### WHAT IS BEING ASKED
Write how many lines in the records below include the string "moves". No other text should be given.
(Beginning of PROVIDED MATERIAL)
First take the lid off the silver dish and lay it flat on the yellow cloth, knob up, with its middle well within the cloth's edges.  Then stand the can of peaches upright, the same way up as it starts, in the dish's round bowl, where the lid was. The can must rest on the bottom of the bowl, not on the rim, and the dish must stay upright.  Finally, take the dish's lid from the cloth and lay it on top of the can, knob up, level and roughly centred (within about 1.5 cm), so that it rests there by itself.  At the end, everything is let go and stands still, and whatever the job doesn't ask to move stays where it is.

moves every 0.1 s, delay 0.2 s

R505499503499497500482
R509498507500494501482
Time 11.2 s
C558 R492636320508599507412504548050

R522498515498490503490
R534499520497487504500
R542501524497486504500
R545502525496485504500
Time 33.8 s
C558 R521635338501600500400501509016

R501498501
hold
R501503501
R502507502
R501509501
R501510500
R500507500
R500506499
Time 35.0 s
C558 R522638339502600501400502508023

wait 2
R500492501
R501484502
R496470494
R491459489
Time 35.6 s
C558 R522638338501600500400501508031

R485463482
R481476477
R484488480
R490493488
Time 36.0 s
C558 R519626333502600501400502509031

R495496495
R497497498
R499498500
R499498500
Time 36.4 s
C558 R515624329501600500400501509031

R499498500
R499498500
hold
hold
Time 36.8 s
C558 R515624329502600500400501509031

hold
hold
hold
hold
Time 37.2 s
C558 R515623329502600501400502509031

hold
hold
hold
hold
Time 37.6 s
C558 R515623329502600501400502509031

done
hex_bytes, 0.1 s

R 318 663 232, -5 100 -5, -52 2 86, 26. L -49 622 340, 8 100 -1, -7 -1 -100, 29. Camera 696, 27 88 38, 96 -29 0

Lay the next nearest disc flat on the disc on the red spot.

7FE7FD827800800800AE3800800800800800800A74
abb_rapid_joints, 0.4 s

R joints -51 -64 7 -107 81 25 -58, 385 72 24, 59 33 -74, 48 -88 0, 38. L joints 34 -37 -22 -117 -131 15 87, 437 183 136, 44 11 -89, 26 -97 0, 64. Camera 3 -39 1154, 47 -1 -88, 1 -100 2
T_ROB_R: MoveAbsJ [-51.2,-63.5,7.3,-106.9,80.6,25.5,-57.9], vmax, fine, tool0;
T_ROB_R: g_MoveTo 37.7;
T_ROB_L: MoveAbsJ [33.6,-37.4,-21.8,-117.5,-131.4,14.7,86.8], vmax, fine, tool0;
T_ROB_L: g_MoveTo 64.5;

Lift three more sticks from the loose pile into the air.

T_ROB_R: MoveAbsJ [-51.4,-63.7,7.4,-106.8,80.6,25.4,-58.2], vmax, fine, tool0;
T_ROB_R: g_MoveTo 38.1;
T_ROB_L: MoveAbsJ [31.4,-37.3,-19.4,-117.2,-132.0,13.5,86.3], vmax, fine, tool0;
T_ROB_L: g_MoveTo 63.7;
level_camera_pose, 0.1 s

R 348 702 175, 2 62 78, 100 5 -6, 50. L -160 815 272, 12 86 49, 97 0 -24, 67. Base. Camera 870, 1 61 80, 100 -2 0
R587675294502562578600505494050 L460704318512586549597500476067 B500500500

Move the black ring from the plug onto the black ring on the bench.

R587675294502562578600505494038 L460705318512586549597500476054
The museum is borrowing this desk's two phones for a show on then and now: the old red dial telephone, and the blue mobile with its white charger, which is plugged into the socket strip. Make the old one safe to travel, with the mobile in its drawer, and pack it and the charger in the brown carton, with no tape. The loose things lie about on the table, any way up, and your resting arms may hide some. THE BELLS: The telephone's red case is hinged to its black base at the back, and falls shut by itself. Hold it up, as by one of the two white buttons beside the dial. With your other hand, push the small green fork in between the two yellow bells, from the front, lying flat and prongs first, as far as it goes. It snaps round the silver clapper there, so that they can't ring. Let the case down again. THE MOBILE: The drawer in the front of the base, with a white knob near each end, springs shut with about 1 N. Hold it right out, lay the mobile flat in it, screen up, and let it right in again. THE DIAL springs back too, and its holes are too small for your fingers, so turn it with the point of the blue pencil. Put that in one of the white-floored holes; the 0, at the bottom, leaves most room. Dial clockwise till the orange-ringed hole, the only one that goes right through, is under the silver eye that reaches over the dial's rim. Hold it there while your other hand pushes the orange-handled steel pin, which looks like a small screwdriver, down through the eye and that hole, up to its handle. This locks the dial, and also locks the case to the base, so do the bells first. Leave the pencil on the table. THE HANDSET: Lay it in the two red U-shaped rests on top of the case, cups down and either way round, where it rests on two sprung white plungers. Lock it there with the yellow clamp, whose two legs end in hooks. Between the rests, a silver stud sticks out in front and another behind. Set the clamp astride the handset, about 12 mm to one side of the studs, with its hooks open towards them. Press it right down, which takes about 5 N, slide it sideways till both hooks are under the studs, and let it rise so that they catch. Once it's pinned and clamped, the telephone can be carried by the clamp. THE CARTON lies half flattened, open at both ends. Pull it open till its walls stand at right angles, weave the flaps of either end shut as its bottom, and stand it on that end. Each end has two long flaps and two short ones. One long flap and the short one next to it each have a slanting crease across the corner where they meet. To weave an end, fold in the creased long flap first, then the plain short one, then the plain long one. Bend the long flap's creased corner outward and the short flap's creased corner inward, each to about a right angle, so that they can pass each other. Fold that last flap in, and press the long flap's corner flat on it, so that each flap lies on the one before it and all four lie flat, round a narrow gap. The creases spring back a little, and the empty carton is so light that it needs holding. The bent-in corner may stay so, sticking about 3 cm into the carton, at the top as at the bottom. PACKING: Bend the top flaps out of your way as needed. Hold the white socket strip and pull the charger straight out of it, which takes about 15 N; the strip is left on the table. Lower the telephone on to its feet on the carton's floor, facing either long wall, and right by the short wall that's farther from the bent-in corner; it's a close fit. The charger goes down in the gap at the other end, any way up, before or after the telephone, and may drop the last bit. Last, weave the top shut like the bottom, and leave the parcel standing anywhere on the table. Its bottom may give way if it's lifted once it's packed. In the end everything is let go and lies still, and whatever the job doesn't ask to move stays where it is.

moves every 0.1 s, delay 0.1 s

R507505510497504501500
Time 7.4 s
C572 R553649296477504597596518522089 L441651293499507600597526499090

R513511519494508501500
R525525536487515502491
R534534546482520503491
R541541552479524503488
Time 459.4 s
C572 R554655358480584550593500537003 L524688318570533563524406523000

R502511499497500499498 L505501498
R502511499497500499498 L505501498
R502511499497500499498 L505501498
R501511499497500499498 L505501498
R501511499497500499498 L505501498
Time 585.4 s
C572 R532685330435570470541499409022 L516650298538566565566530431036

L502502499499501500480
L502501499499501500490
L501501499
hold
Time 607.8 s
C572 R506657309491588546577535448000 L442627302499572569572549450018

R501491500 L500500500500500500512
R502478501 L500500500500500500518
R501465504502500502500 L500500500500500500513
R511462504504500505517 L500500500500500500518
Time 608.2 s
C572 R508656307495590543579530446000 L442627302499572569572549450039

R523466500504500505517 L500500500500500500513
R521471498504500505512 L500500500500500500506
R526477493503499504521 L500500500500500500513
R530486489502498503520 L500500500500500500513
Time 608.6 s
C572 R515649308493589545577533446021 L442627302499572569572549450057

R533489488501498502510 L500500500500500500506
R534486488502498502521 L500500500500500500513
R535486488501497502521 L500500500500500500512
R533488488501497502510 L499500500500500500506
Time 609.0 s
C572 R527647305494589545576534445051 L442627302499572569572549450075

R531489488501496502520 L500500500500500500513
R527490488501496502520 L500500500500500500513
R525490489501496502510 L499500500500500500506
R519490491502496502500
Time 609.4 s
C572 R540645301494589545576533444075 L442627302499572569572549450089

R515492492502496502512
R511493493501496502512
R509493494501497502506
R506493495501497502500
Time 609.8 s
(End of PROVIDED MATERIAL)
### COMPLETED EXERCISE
2